Walken had a notable music video performance in 2001 with Fatboy Slim's
Weapon of Choice. Directed by Spike
Jonze, it won six MTV awards in 2001 and also won best video of all time in April 2002, in a
list of the top 100 videos of all time, compiled from a survey of musicians, directors, and music industry figures conducted by a
UK music TV channel VH1. In this video, Walken performs a
tap dance around the lobby of the Marriott
Hotel in Los Angeles. Walken also helped choreograph the dance.

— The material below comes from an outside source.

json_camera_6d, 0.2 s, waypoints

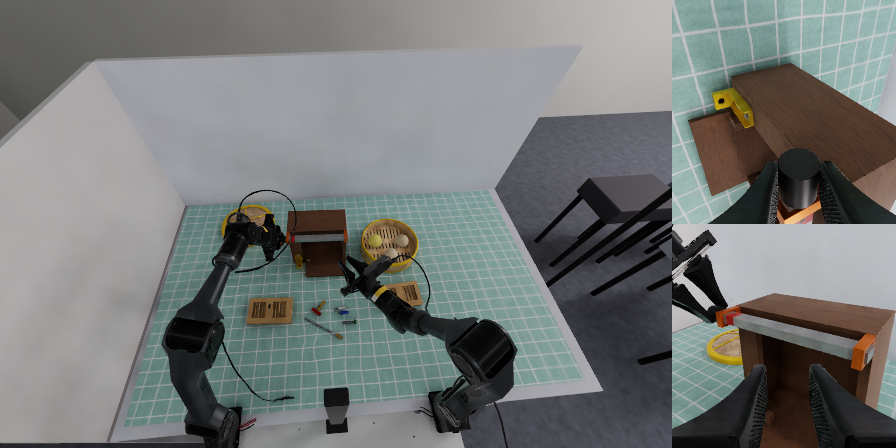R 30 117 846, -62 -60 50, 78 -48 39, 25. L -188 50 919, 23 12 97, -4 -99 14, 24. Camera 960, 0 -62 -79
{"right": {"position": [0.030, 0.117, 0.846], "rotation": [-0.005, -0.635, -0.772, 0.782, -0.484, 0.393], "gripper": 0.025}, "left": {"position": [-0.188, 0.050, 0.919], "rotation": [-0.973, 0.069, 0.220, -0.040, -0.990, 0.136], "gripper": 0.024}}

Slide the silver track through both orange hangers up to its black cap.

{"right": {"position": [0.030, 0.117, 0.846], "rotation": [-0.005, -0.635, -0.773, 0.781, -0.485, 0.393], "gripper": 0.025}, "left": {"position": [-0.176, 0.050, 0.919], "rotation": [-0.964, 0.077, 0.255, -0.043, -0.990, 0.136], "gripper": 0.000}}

Also in
2001 Walken played a gangster in the witness protection
program in the David Spade comedy Joe Dirt
and an eccentric film director in America's Sweethearts.
Walken played Frank Abagnale, Sr. in Catch Me If You Can, a film directed by Steven
Spielberg. It is inspired by the story of Frank Abagnale, Jr. (played by
Leonardo DiCaprio), a con artist who passed
himself off as several identities and forged millions of dollars worth of checks, with an
FBI agent (played by Tom Hanks) hot
on his trail. Walken plays Frank Jr.'s father. His portrayal earned him an Academy Award nomination for Best Supporting
Actor.[15]
Walken also had a part in the 2003 action comedy film The Rundown starring
Dwayne "The Rock" Johnson and Seann William
Scott, in which he plays a ruthless despot.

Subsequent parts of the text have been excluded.